Attempt at changing the order of the day

The main economic lever of the U.S. is manipulating the dollar. The large mass of dollars in circulation allows the U.S. to regulate the prices of goods made in other countries and create a crisis whenever it is convenient without suffering from it. To protect themselves from such voluntarism on the part of the U.S., many countries do not discard the idea of strengthening their currencies. For example, OPEC countries are considering converting oil quotations from U.S. dollars into dinars.

Russia can use the ruble in its relations with partners and buyers of energy resources, while China and the European Union, as rumor has it, even discussed the introduction of a joint currency called “eurani” to replace the dollar.

“The introduction of a regional currency would allow Persian Gulf countries, Russia and China to mitigate the influence of the U.S. and afford them the opportunity to independently dictate the prices of raw materials and energy resources,” academician Viktor Naidyonov stressed.

Needless to say, such a state of affairs is totally unacceptable to the U.S. When exporting countries tried to sell their goods for their own currencies, the destruction of competitive currencies became the most important task for the U.S.

To understand how this was done, NBU Deputy Governor Oleksandr Savchenko suggested looking back to September 2008 when Lehmann Brothers, one of the largest investment banks in the U.S., filed for bankruptcy. This particular bank was the most important player on the loan default swaps market (CDS/CDX), otherwise known as insurance in cases of a borrower’s bankruptcy.

After the Lehmann Brothers declared bankruptcy, the investors lost insurance on all debt liabilities of borrowers in developing countries. That became the beginning of the global withdrawal of capital from those markets and a rise in the demand for the dollar.

“Now, when we can look back to the start of the crisis, there is a sense that it was provoked by the U.S. in order to destroy the zones of influence of regional currencies that threatened the dominance of the dollar in global trade,” Savchenko noted.

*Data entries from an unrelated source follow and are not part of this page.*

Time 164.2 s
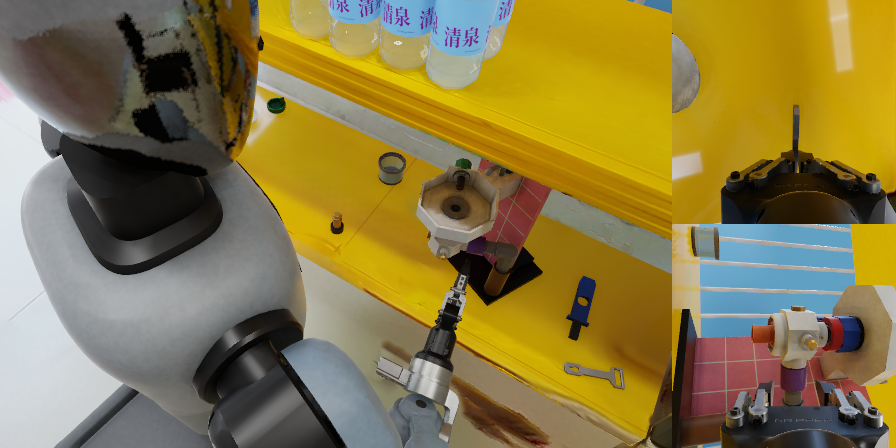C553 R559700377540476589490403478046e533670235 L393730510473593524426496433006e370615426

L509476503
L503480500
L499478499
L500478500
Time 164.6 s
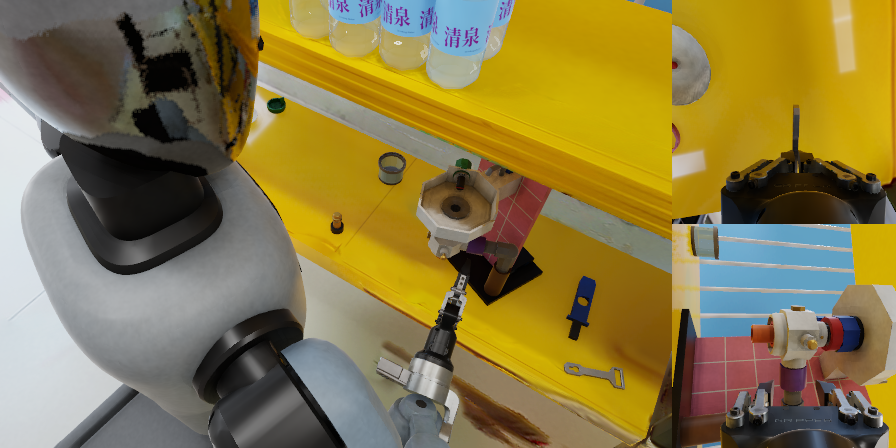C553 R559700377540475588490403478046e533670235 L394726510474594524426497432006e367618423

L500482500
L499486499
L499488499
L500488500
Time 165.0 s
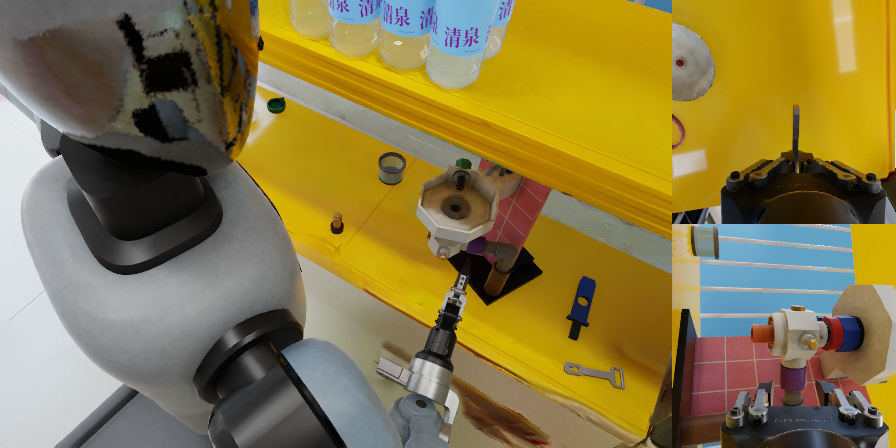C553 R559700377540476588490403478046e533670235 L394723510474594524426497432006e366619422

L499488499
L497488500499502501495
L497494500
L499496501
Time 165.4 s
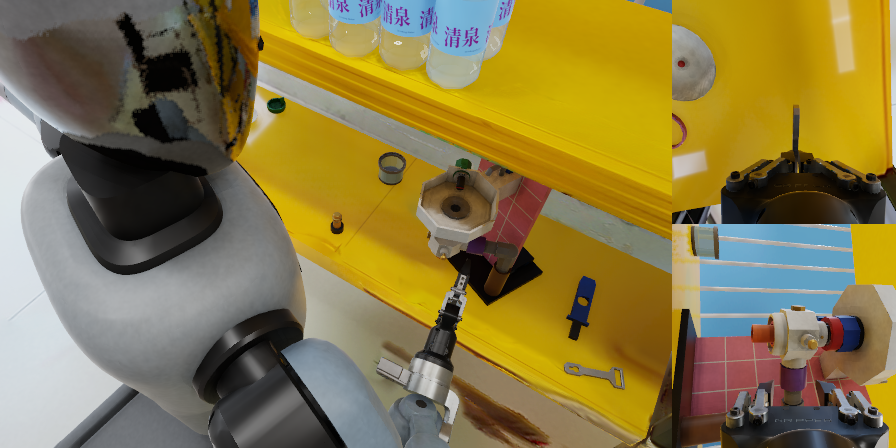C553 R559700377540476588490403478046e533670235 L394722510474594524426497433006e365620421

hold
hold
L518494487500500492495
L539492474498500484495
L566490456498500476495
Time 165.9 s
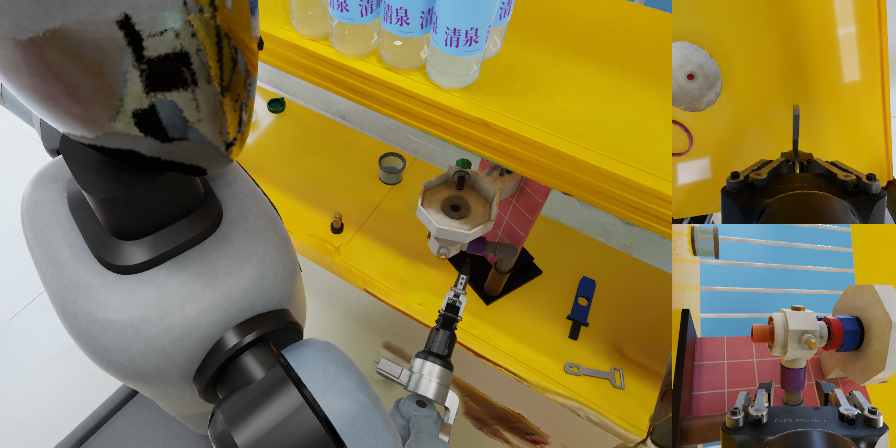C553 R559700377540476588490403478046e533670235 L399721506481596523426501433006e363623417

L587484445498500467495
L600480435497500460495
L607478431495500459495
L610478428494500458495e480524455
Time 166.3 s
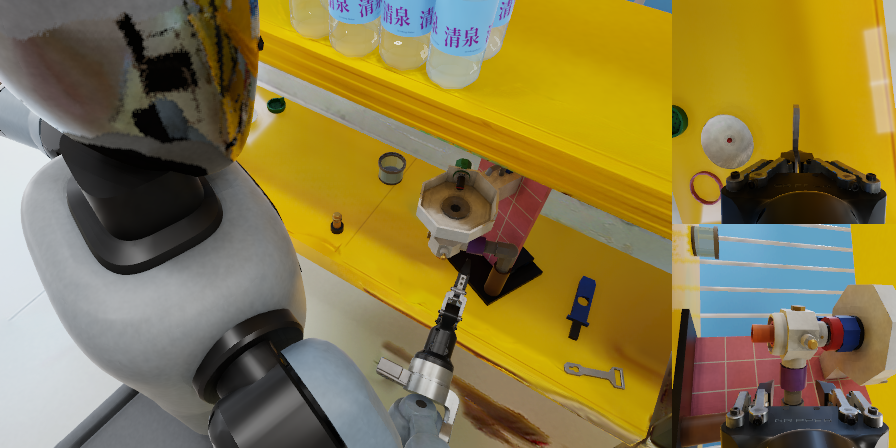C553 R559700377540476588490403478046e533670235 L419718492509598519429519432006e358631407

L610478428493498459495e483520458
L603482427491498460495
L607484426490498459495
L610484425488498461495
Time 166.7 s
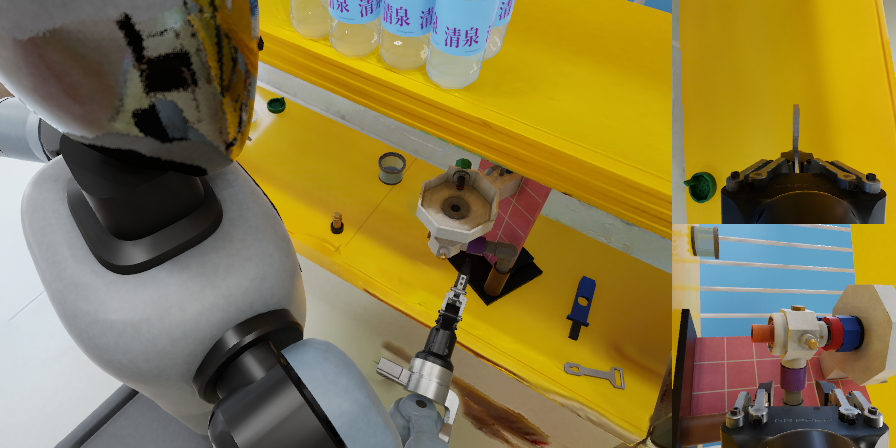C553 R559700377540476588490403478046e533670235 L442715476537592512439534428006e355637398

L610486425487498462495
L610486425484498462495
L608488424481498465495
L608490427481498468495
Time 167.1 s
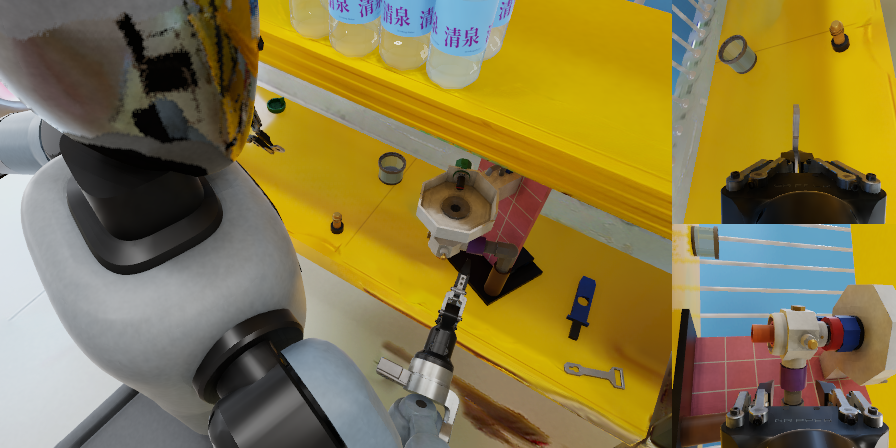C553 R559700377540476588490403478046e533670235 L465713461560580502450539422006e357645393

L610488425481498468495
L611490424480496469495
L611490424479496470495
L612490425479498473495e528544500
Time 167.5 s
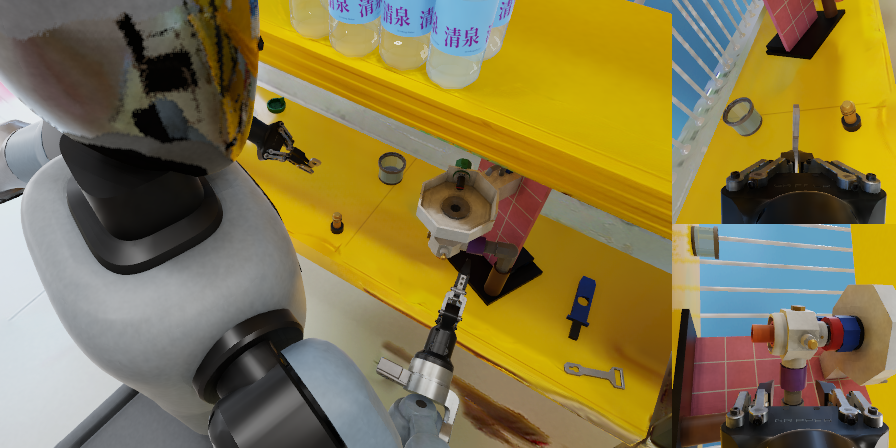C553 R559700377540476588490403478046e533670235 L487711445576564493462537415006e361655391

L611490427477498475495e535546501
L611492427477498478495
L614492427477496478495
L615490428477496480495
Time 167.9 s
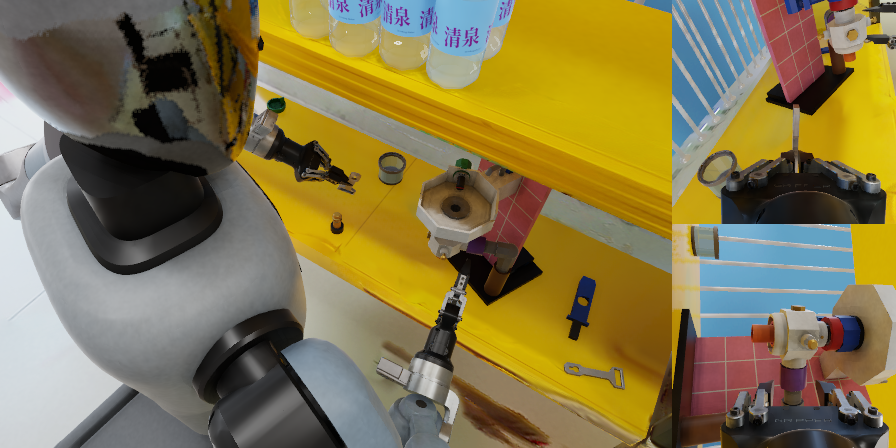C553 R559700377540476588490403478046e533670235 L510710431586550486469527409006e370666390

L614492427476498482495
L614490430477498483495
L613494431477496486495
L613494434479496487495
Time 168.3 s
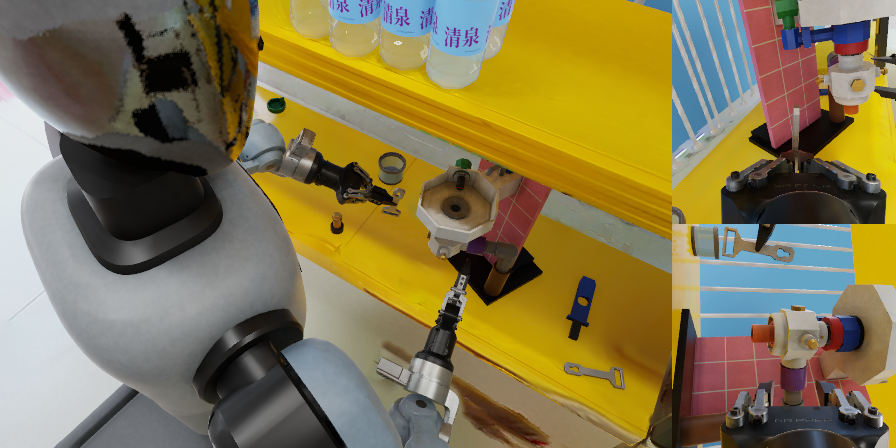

The strengthening ruble and Euro rendered the purchase of dollars unprofitable for investors. “After the value of regional currencies versus the dollar crashed, the priorities of investors changed and they once again gave preference to the U.S. currency, given that the value of assets in dollars is dropping, while assets in regional currencies are growing in value,” says Serhiy Yaremenko, an advisor to the Minister of Economy. He says that in such conditions introducing new regional currencies such as the Euro is nonsense. “The U.S. dollar continues to dominate,” the expert assures.

The U.S. could do away with the dollar only in the event that its economy completely crashes in the throes of the current global financial crisis. In order to not repay its enormous foreign debt of US $13 trillion to other countries, the U.S. could simply introduce a new currency, for example, the Amero.

However, the probability of this happening is quite low, as there are too many countries in the world that have nuclear weapons and would not want to lose the money they invested in the U.S. economy.

For example, an advisor of the Central Bank of China Yu Yongding already demanded guarantees that the U.S. treasury bonds that China bought in the amount of US $682 bn be redeemed.

However, even if the U.S. refuses to repay its debt, nothing will keep the countries cheated by the U.S. from not recognizing the Amero as the new currency for international trade and using dollars instead.

“This will be the cheapest way out of the situation and a chance to finally create a common independent currency like the predecessor of the Euro – the ECU (European Currency Union, a non-cash currency used in the European currency system from 1979 to 1998). Seeing as the dollar denominations of 1, 2, 5, 10, 20 and 100 bills account for less than 1% of the non-cash dollar circulation, losses to the world economy from exchanging this amount of money into a new currency will be minimal,” says Yaremenko, adding, “The U.S. clearly understands such risks, which is why nobody will give up paying in dollars.”